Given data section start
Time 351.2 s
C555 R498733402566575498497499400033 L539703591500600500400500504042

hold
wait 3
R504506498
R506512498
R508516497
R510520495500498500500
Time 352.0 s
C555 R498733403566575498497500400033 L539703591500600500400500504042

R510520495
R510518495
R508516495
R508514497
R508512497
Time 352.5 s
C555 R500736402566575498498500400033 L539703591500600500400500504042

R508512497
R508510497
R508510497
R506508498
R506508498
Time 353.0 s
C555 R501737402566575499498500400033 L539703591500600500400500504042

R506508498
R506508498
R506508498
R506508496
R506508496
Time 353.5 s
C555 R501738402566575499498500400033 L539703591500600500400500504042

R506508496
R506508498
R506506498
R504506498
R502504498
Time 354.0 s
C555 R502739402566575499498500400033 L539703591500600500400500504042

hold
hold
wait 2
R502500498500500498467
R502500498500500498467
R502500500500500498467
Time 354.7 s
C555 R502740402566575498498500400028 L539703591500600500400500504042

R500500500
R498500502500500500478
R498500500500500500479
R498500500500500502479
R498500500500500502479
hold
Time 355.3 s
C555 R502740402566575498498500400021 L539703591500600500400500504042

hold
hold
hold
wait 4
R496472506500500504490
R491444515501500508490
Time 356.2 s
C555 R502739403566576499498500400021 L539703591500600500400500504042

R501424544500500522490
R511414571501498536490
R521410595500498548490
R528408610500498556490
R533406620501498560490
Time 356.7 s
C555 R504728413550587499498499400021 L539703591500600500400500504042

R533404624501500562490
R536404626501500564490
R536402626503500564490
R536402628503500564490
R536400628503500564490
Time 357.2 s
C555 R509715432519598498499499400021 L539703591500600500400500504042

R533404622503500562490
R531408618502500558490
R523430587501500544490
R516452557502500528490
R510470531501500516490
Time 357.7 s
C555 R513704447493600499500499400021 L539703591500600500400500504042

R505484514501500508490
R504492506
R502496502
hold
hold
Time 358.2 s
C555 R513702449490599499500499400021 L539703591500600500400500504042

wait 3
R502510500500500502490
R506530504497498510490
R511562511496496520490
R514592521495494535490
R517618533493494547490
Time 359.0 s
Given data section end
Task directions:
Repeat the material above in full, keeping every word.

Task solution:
Time 351.2 s
C555 R498733402566575498497499400033 L539703591500600500400500504042

hold
wait 3
R504506498
R506512498
R508516497
R510520495500498500500
Time 352.0 s
C555 R498733403566575498497500400033 L539703591500600500400500504042

R510520495
R510518495
R508516495
R508514497
R508512497
Time 352.5 s
C555 R500736402566575498498500400033 L539703591500600500400500504042

R508512497
R508510497
R508510497
R506508498
R506508498
Time 353.0 s
C555 R501737402566575499498500400033 L539703591500600500400500504042

R506508498
R506508498
R506508498
R506508496
R506508496
Time 353.5 s
C555 R501738402566575499498500400033 L539703591500600500400500504042

R506508496
R506508498
R506506498
R504506498
R502504498
Time 354.0 s
C555 R502739402566575499498500400033 L539703591500600500400500504042

hold
hold
wait 2
R502500498500500498467
R502500498500500498467
R502500500500500498467
Time 354.7 s
C555 R502740402566575498498500400028 L539703591500600500400500504042

R500500500
R498500502500500500478
R498500500500500500479
R498500500500500502479
R498500500500500502479
hold
Time 355.3 s
C555 R502740402566575498498500400021 L539703591500600500400500504042

hold
hold
hold
wait 4
R496472506500500504490
R491444515501500508490
Time 356.2 s
C555 R502739403566576499498500400021 L539703591500600500400500504042

R501424544500500522490
R511414571501498536490
R521410595500498548490
R528408610500498556490
R533406620501498560490
Time 356.7 s
C555 R504728413550587499498499400021 L539703591500600500400500504042

R533404624501500562490
R536404626501500564490
R536402626503500564490
R536402628503500564490
R536400628503500564490
Time 357.2 s
C555 R509715432519598498499499400021 L539703591500600500400500504042

R533404622503500562490
R531408618502500558490
R523430587501500544490
R516452557502500528490
R510470531501500516490
Time 357.7 s
C555 R513704447493600499500499400021 L539703591500600500400500504042

R505484514501500508490
R504492506
R502496502
hold
hold
Time 358.2 s
C555 R513702449490599499500499400021 L539703591500600500400500504042

wait 3
R502510500500500502490
R506530504497498510490
R511562511496496520490
R514592521495494535490
R517618533493494547490
Time 359.0 s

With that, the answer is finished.